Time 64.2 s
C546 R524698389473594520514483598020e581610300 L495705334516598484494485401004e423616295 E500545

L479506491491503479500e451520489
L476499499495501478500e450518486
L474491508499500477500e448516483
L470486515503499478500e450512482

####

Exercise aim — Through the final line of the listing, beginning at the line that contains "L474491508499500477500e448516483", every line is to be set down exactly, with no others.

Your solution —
L474491508499500477500e448516483
L470486515503499478500e450512482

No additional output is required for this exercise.